Further, the second target evaporating temperature is obtained by subtracting an evaporator heat transfer temperature difference from the food freezing temperature.

Further, when three-level regulation is adopted for the unit, the actual energy level formula is E = (na a% + nb b% + nc)/n, where na is the number of electromagnetic valves of the compressor whose energy level adopts a%, nb is the number of electromagnetic valves of the compressor whose energy level adopts b%, nc is the number of electromagnetic valves of the compressor whose energy level adopts 100%, n is the total number of electromagnetic valves of the compressor, and a%, b%, and c% are preset level values.

Further, when the calculated current target energy level of the unit is inconsistent with the level value of the step regulation, selecting a preset level value which is smaller than the current target energy level and is closest to the current target energy level as the current target energy level value to perform loading control on the compressor during loading; and/or during unloading, selecting a preset level value which is larger than the current target energy level and is closest to the current target energy level as the current target energy level value to carry out unloading control on the compressor.

Further, when PID control is adopted, the current target energy level of the unit adopts a formula u _（k） =u _(k-1) +K _p *(1+T/T _I +T _D /T)*e _(k) -K _p *(1+2T _D /T)*e _(k-1) +K _p *T _D /T*e _(k-2) Calculated, k is the serial number of the sampling period, T is the duration of the sampling period, u _（k） Is the current target energy level, u, of the kth sampling period _（k-1） Is the current target energy level, K, of the (K-1) th sampling period _p Is a proportionality coefficient, T _I As an integral coefficient, T _D Is a differential coefficient, e _(k) Temperature deviation value for k-th sampling period, e _(k-1) For the k-1 th samplingCyclic temperature deviation value, e _(k-2) And the temperature deviation value is the difference value of the target evaporation temperature and the actual evaporation temperature in the k-2 sampling period.

Further, the loading and unloading conditions corresponding to the target evaporation temperature include: when the saturation temperature of the unit and the corresponding target evaporation temperature meet T in m sampling periods _（k） >T _e +T _{Tolerance of the device} Then carrying out loading control; and/or when the saturation temperature of the unit and the corresponding target evaporation temperature meet T in M sampling periods _（k）＜T _e -T _{Tolerance error} Then, unloading control is carried out;

wherein, T _（k） Is the saturation temperature, T _e Is the target evaporation temperature, T _{Tolerance error} Is the tolerance for the evaporation temperature.

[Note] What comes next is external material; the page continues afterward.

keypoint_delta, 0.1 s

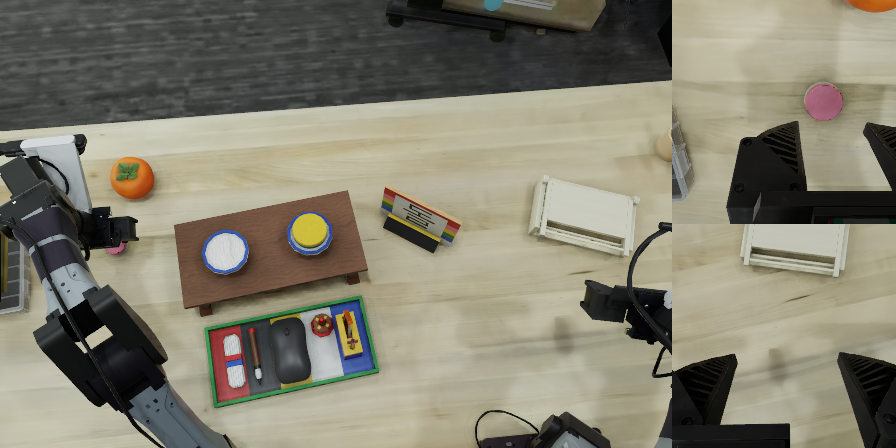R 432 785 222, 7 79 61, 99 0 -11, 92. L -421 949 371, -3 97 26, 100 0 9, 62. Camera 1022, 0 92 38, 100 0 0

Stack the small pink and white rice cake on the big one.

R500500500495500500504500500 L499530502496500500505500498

Further, when the PD control is adopted, the current target energy level of the unit adopts a formula u _（k） =u _(k-1) +K _p *(1+T _D /T)*e _(k) -K _p *(1+2T _D /T)*e _(k-1) +K _p *T _D /T*e _(k-2) Calculated, k is the serial number of the sampling period, T is the duration of the sampling period, u _（k） Is the current target energy level, u, of the kth sampling period _（k-1） Is the current target energy level, K, of the (K-1) th sampling period _p Is a proportionality coefficient, T _D Is a differential coefficient, e _(k) Temperature deviation value for k-th sampling period, e _(k-1) Temperature deviation value of k-1 sampling period, e _(k-2) And the temperature deviation value is the difference value of the target evaporation temperature and the actual evaporation temperature in the k-2 sampling period.

Further, when the application scene of the unit is a high-temperature refrigeration house, the corresponding value range of the target evaporation temperature is [ -20 ℃,5 ℃).

Further, when the application scene of the unit is a low-temperature refrigerator, a quick freezer or a quick freezer, the value range of the corresponding target evaporation temperature is between-50 ℃ and-15 ℃.

The refrigerating unit provided by the invention comprises a controller, wherein the controller adopts the unit loading and unloading control method in the technical scheme to carry out loading and unloading control on the unit.

Further, the unit is a parallel on-line unit.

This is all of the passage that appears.